Probiotic Strains for Shellfish Aquaculture: Protection of Eastern Oyster, Crassostrea virginica, Larvae and Juveniles Againsl Bacterial Challenge.

Probiotics Not Antibiotics.

Crassostrea virginica (eastern oyster) is a species of oyster of significant economic importance in the Gulf of Mexico and Atlantic coasts of North America. In recent years stocks have been plagued by infections, especially in relation to juvenile and larval mortality. This leads to significant drops in recruitment, which can be crippling to the mariculture output. Amongst these pathogens are many Vibrio spp. and Roseovarius crassotstrea, the causative agent of juvenile oyster disease. One Vibrio of importance is Vibrio tubiashii, which causes virbiosis and attacks the larval stage. Good husbandry techniques such as regular water changes can help to avoid infection though this is still high risk for the fishery owners who favour the use of antibiotics. Antibiotics not only promote the evolution of resistance in pathogens but can also have damaging environmental effects in open system mariculture, for example they may affect symbiotic microbial species in wild populations.  One potential solution is the use of probiotics in place of antibiotics. These may of course have negative side effects for the environment and undoubtedly these will be uncovered, however the potential positives for aquaculture, coupled with the fact that a replacement for antibiotics must be found, make them an attractive alternative.

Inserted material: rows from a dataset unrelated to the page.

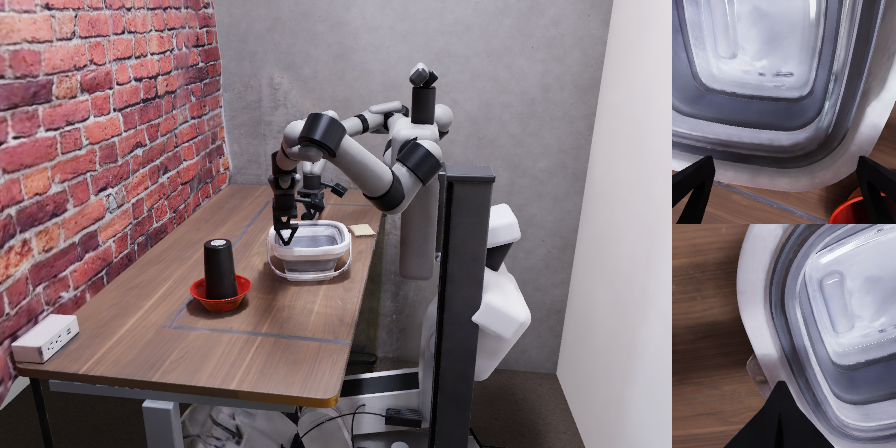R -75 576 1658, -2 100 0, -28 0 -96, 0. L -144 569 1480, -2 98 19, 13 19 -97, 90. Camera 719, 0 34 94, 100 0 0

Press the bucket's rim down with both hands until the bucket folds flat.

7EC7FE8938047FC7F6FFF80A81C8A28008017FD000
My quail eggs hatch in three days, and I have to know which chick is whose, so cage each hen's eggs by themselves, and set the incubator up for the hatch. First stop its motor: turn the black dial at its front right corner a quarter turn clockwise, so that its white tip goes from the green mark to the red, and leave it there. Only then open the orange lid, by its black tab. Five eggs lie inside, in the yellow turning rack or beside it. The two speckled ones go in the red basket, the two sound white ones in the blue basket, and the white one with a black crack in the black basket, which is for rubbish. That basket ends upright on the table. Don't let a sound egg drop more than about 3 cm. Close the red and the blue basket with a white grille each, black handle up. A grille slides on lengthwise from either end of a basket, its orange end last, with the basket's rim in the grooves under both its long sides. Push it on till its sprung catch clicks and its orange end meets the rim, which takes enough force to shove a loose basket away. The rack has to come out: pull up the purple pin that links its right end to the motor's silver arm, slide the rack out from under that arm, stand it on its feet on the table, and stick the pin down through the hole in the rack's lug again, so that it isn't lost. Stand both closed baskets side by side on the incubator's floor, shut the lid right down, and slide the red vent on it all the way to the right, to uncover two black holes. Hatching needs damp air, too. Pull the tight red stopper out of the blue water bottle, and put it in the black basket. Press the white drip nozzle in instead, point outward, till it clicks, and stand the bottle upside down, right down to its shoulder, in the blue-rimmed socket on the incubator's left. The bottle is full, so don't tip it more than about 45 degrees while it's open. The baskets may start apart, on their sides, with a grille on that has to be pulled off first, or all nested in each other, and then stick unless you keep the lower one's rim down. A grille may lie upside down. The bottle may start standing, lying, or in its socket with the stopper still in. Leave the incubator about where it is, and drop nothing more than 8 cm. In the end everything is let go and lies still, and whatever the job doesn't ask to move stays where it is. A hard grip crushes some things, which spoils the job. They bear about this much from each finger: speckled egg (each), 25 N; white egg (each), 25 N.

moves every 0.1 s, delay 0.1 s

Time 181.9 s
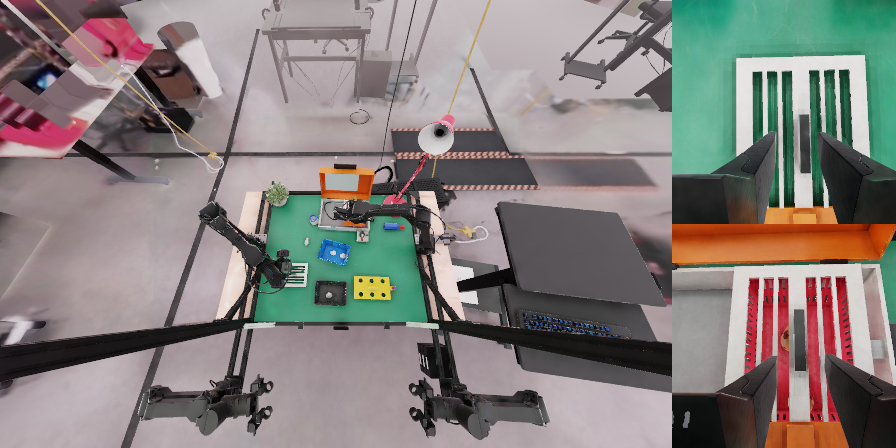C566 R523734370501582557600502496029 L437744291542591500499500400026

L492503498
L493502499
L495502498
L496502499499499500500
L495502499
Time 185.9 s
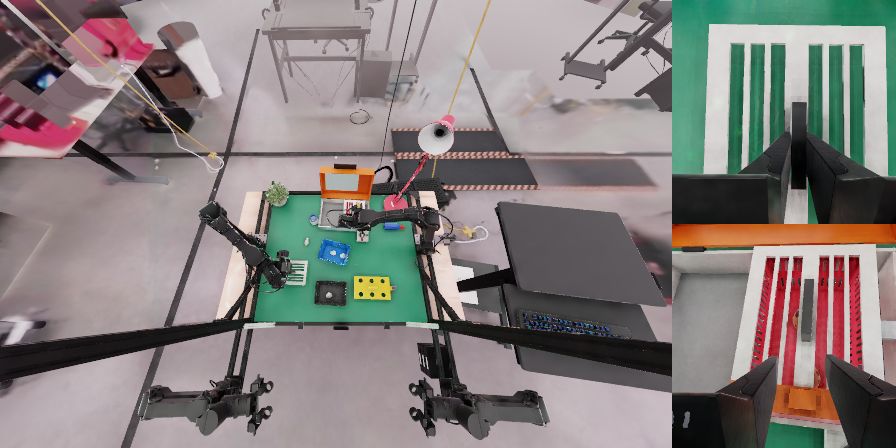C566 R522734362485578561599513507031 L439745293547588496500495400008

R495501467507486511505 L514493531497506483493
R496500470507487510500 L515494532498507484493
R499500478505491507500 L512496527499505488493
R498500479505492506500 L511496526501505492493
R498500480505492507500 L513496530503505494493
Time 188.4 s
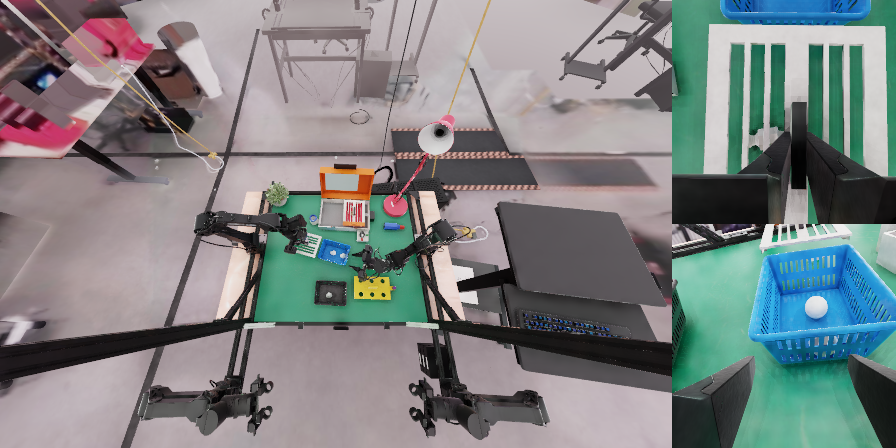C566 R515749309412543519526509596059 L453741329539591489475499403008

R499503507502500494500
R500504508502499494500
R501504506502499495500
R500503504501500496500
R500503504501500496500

To test the effectiveness of some such probiotics, first potential probiotics need to be identified. The authors of this study did this through a series of bacteria-bacteria competition assays (colony-on-top assay & membrane overlay assay) with known pathogens and potential probiotics isolated from the natural habitat of the eastern oyster in Rhode Island. The most promising strains were Phaeobacter sp. S4 and Bacillus pumilus RI06-95 so these were brought forward to bacterial challenge trials involving juvenile and larval oysters (separately). Another aspect investigated was the longevity of the effects. This was done by the addition of pathogens at time intervals after removing the probiotics.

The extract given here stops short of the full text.